Program SIB-PAIR performs a number of simple analyses of family data that tend to be "nonparametric" or "robust" in nature. The name is a misnomer in that Sib-pair is actually for the analysis of arbitrary pedigrees. It is modelled to some extent on the Genetic Analysis System [Young, 1995] in terms of the command language and types of analysis. Included are routines for:
The most recent releases of SIB-PAIR add flexible manipulation of pedigree data, MLE of allele frequencies, segregation analysis, variance components (linkage) analyses that now allow multiple fixed effects including measured genotypes, the combined sibship/transmission disequilibrium score test for allelic association, a quantitative trait TDT, mixtures of normal (and other) distributions for quantitative traits, generalized (mixed) linear models, simple classical twin analysis.
There is also a program for binning of the STR allele lengths coming out of software for reading gels: BINNING.
This program generates nuclear families, a proportion of which contain monozygotic twins, in which multiple quantitative trait loci are segregating. One of these QTLs is linked to multiple markers. Families can be selected to contain high and/or low values at the quantitative or ordinal trait.
This is a Basic program that performs a number of simple statistical analyses of contingency tables useful in epidemiology and genetics. One can estimate tetrachoric correlations and odds ratios for 2x2 tables (with exact confidence intervals), combine multiple 2x2 tables via Mantel-Haenszel and maximum likelihood procedures (jackknife standard error for pooled MLE odds ratio), test for symmetry and quasi-symmetry in square contingency tables, and obtain exact (Pearson-Clopper) 95% confidence intervals on a proportion. A calculator (double precision) with scientific functions including inht(), fact(), and ran() is also accessible via the same menu.
rcexact. A program that calculates Fisher exact P-values for RxC contingency tables. Written by Mehta in Fortran 77 (Algorithm 643 from the ACM). I have altered the driving program slightly.

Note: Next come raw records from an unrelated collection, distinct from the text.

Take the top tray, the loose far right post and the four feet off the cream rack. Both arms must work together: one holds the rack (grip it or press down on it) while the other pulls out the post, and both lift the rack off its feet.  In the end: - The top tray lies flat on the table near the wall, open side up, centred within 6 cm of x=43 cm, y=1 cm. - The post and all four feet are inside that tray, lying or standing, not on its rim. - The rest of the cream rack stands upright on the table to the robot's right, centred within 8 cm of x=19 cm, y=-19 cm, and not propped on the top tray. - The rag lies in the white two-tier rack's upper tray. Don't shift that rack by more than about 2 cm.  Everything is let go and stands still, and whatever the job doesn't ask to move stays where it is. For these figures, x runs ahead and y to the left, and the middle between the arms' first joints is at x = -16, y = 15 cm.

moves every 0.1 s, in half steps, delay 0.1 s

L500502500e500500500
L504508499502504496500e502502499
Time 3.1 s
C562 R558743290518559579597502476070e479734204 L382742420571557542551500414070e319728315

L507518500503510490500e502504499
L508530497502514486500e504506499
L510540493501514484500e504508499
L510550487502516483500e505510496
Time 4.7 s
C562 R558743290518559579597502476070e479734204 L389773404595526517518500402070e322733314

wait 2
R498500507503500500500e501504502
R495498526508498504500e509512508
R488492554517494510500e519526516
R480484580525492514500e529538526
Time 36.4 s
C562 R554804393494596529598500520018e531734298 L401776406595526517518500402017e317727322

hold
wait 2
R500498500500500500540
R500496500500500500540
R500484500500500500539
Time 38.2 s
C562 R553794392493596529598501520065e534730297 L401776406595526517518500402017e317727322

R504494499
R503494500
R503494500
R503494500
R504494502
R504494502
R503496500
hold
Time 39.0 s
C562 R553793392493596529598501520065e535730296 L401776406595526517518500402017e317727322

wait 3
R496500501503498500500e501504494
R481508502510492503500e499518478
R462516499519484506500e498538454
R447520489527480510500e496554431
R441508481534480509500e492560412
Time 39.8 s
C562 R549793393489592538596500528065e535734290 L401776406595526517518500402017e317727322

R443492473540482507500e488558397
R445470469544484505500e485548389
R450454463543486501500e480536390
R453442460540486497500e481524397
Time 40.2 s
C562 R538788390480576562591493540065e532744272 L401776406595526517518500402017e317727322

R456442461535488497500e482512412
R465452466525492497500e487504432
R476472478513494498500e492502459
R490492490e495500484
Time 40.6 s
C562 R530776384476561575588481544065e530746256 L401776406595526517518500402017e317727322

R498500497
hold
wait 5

drawhap.sh. Takes SIMWALK2 haplotyping output file and draws the pedigree as a marriage-node graph with haplotypes using Graphviz (needs sh, awk, dot). Not completely satisfactory in terms of placement of haplotypes on the drawing. Colouring is of alleles, rather than haplotypes.
join.unsorted. Just like (unix) join, but files do not have to be sorted. Returns a file following the order of the key in the first named file:
Usage: join.unsorted [OPTION]... FILE1 FILE2
For each pair of input lines with identical join fields, write a line to
standard output. The default join field is the first, delimited
by whitespace. When FILE1 or FILE2 (not both) is -, read standard input.
-a FILENUM print unpairable lines coming from file FILENUM, where
FILENUM is 1 or 2, corresponding to FILE1 or FILE2
-e EMPTY replace missing input fields with EMPTY
-i, --ignore-case ignore differences in case when comparing fields
-j FIELD equivalent to -1 FIELD -2 FIELD
-o FORMAT obey FORMAT while constructing output line
-t CHAR use CHAR as input and output field separator
-v FILENUM like -a FILENUM, but suppress joined output lines
-1 FIELD join on this FIELD of file 1
-2 FIELD join on this FIELD of file 2
--help display this help and exit
--version output version information and exit
Unless -t CHAR is given, leading blanks separate fields and are ignored,
else fields are separated by CHAR. Any FIELD is a field number counted
from 1. FORMAT is one or more comma or blank separated specifications,
each being FILENUM.FIELD or 0. Default FORMAT outputs the join field,
the remaining fields from FILE1, the remaining fields from FILE2, all
separated by CHAR.
fscheme. Port of the tinyscheme (and minischeme) small Scheme interpreter to Fortran 95. Hopefully useful as an embedded interpreter.
fortransockets. Minimal Fortran 95 sockets library for linux. Enough functionality for a simple server. Includes wrappers for socket(), setsockopt(), bind() and listen(); accept(); send(); recv(); close(); gethostbyname(). This code last updated 2007-12-19.